I am doing a subquery in which I have a calculated column involving random number generation. In the base query I select this column twice. MySQL 5.6 works as I expect, the calculated value being called once and fixed. The 5.7+/8.0+ execution seems to re-evaluate the subquery's column value individually for each selection. Is this correct behavior? What can I do to force it work as expected in newer versions of MySQL?
CREATE TABLE t (
`id` BIGINT(20) NOT NULL PRIMARY KEY AUTO_INCREMENT
) ENGINE=InnoDB;
insert into t values();
insert into t values();
insert into t values();
insert into t values();
insert into t values();
SELECT
q.i,
q.r,
q.r
FROM (
SELECT
id AS i,
(FLOOR(RAND(100) * 4)) AS r
FROM t
) q;
MySQL 5.6 yields (values are the same):
+---+-----+-----+
| i | r | r |
+---+-----+-----+
| 1 | 0 | 0 |
| 2 | 2 | 2 |
| 3 | 3 | 3 |
| 4 | 2 | 2 |
| 5 | 1 | 1 |
+---+-----+-----+
while 5.7 yields (values are different):
+---+-----+-----+
| i | r | r |
+---+-----+-----+
| 1 | 0 | 2 |
| 2 | 3 | 2 |
| 3 | 1 | 1 |
| 4 | 2 | 1 |
| 5 | 2 | 0 |
+---+-----+-----+
As mentioned in The MySQL 8.0.0 Milestone Release is available,
In MySQL 5.6 and earlier, derived tables were always materialized. In
5.7, derived tables are merged into the outer query in most cases, and materialized in some cases.
...
Enabling merging a derived table or view through a optimizer hint (WL#9307) — This work by Guilhem Bichot allows users to control whether a derived table or view will be merged or materialized using the “merge” and “no_merge” hints.

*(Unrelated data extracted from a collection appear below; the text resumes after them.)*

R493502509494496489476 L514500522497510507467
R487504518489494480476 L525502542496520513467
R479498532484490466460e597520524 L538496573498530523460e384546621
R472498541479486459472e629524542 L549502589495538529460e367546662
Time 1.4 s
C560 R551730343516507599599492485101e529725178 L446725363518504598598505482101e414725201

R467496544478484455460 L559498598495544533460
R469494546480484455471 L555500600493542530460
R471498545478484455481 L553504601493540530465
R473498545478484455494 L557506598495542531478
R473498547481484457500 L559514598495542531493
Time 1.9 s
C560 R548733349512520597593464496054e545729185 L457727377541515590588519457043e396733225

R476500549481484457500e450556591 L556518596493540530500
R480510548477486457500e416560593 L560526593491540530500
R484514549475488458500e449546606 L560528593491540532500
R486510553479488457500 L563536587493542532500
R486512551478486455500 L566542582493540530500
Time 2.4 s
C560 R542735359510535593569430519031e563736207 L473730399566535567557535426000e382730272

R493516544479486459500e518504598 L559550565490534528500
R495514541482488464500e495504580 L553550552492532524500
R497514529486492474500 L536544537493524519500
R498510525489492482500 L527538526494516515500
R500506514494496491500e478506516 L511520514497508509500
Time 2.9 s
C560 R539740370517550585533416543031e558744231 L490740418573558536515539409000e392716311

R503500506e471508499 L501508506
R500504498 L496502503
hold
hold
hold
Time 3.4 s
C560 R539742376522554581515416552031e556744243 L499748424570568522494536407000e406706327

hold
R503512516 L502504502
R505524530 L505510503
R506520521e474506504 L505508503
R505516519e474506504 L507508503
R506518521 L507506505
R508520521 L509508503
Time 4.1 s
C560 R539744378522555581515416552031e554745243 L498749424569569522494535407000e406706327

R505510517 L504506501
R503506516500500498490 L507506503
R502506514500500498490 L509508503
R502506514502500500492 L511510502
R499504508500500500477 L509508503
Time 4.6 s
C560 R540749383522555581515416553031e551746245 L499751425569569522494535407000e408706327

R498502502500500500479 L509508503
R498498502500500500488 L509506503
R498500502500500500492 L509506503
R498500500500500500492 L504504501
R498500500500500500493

I suppose that this is the cause of the behavior I am observing in newer versions of MySQL.
The mentioned hint can be used with MySQL 8.0 to force RAND() be called only once:
SELECT /* NO_MERGE(q) */
q.i,
q.r,
q.r
FROM (
SELECT
id AS i,
(FLOOR(RAND(100) * 4)) AS r
FROM t
) AS q;
+---+-----+-----+
| i | r | r |
+---+-----+-----+
| 1 | 0 | 0 |
| 2 | 2 | 2 |
| 3 | 3 | 3 |
| 4 | 2 | 2 |
| 5 | 1 | 1 |
+---+-----+-----+
This however is not available in 5.7. To achieve the desired behavior with 5.7, add LIMIT <a very high number>
to the derived table definition (I'm using signed LONG_MAX below). Thanks to Roy Lyseng for this workaround.
SELECT
q.i,
q.r,
q.r
FROM (
SELECT
id AS i,
(FLOOR(RAND(100) * 4)) AS r
FROM t LIMIT 9223372036854775807
) AS q;
+---+-----+-----+
| i | r | r |
+---+-----+-----+
| 1 | 0 | 0 |
| 2 | 2 | 2 |
| 3 | 3 | 3 |
| 4 | 2 | 2 |
| 5 | 1 | 1 |
+---+-----+-----+
As philipxy mentioned in the comment, the result of a query expression must be strictly defined regardless of any optimizations being applied. Which means it is an optimizer bug in MySQL 5.7/8.0.